Конец 1888 года — одного из удачнейших годов своей жизни — Чехов провел в хлопотах по постановке пьесы А. С. Суворина «Татьяна Репина» на сцене московского Малого театра, являясь представителем Суворина в переговорах с дирекцией и исполнителями.
Начало нового, 1889, года было также удачливым: 26 января на сцене петербургского Александринского театра прошел с огромным успехом «Иванов», значительно переработанный и переделанный. Петербургская критика встретила пьесу единодушными похвалами. Это был реванш Чехова за московский провал.

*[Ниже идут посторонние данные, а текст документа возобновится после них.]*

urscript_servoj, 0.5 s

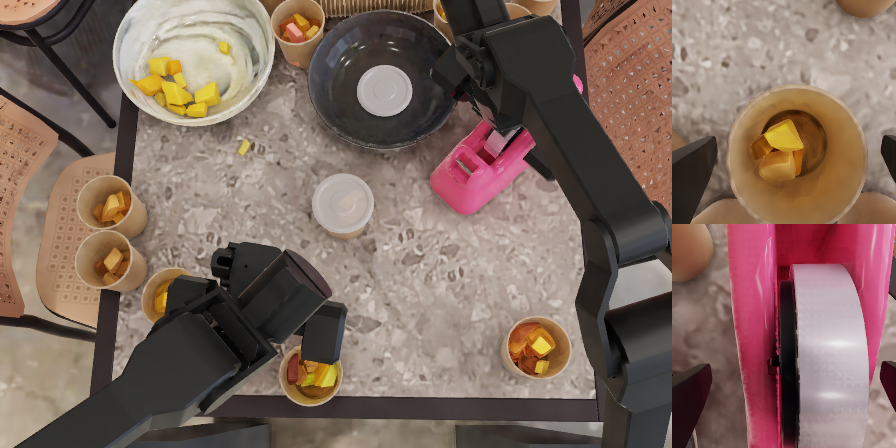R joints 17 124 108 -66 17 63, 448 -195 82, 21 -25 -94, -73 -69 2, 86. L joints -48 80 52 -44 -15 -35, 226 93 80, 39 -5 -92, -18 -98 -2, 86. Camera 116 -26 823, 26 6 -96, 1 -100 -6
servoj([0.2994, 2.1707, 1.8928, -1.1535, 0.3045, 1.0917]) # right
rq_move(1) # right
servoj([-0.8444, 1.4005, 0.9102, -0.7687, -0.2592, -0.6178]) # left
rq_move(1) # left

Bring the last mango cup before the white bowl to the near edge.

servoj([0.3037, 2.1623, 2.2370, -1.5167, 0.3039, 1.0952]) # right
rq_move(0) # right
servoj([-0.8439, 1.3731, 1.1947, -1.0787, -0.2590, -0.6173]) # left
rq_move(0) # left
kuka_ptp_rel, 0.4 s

Но «за благом вслед идут печали». В апреле заболел брат Николай — художник, у которого обострился процесс легочного туберкулеза. Пришлось его везти на «Луку», к Линтваревым. Для Чехова было ясно, что дни брата уже сочтены. «Нельзя было сказать, когда умрет Николай, — пишет Чехов А. Н. Плещееву, — но что он умрет скоро, для меня было ясно».
Брат умер 17 июня. Развязка произошла при следующих обстоятельствах. У Чехова гостил Н. М. Свободин ( Артист Александринского театра). Воспользовавшись приездом брата Александра, который мог сменить Антона Павловича, затеяли поездку с Линтваревыми и со Свободиным в Полтавскую губернию, к Смагиным. К Смагиным приехали ночью, а утром привезли телеграмму о смерти Николая. Чехову пришлось скакать обратно на лошадях до станции, потом по железной дороге. В Ромнах он просидел с семи часов вечера до двух часов ночи. От скуки пошел шататься по городу. «Помню, — рассказывает он А. Н. Плещееву, — сижу в саду, темно. Холодище страшный, скука аспидная, а за бурой стеной, около которой я сижу, актеры репетируют какую-то мелодраму».

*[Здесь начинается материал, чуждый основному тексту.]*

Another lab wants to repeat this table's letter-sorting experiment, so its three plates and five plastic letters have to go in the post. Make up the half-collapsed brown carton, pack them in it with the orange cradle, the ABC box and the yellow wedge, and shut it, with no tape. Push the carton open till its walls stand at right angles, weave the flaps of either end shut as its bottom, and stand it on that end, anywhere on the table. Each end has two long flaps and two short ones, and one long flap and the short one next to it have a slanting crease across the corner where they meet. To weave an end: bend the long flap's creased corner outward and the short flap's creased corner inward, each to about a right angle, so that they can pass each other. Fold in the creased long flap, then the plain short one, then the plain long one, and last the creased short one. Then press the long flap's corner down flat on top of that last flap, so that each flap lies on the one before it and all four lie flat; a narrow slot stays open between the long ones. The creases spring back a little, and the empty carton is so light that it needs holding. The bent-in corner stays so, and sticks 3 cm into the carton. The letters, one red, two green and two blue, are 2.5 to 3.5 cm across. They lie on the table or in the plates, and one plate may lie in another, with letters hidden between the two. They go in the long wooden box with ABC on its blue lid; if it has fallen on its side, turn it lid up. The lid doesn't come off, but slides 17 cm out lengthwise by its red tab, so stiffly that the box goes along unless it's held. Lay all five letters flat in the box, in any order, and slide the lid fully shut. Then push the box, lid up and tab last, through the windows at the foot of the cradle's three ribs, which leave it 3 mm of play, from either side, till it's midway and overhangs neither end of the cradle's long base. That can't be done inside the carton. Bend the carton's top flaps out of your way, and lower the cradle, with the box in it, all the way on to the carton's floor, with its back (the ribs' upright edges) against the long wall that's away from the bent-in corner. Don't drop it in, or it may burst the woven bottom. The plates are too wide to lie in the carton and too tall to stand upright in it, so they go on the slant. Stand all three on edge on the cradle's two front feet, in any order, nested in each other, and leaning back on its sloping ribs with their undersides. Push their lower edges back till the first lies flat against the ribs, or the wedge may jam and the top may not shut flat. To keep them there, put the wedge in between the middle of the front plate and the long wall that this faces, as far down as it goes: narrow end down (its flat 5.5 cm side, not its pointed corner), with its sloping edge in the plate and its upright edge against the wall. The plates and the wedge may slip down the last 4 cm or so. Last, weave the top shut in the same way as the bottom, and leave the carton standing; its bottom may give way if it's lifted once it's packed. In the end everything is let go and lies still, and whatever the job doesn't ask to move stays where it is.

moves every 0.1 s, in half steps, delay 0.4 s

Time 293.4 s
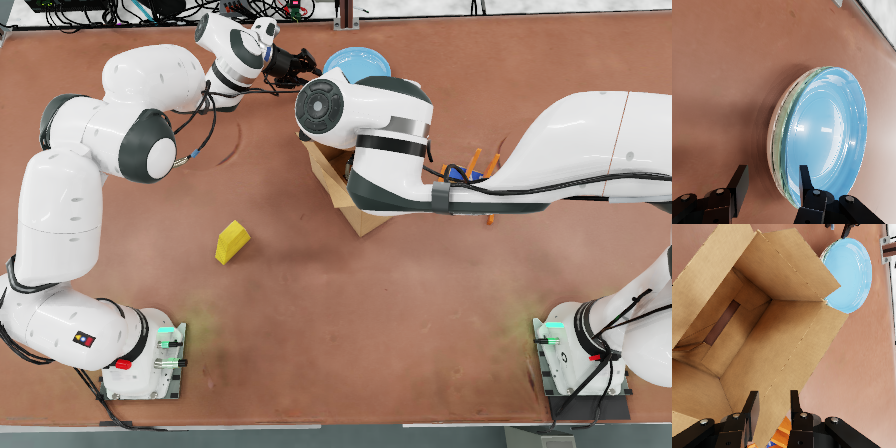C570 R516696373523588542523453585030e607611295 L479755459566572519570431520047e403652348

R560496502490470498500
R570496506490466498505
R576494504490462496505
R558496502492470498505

«…Похороны устроили художнику отличные. Несли его на руках, с хоругвями и пр. Похоронили на деревенском кладбище, под медовой травой; крест виден далеко в поле. Кажется, что лежать ему очень уютно».
С братом Николаем были связаны воспоминания юности, той поры шатания по журнальчикам и газетам, когда Антоша Чехонте сочинял остроумные подписи под талантливыми карикатурами и рисунками Николая Чехова.
Без всякой цели, не зная зачем и почему, гонимый тоской и грустными мыслями, Чехов уехал в Одессу и несколько недель прожил здесь, ведя компанию с актерами и актрисами труппы московского Малого Театра. Прожил потом некоторое время в Ялте и в сентябре вернулся в Москву.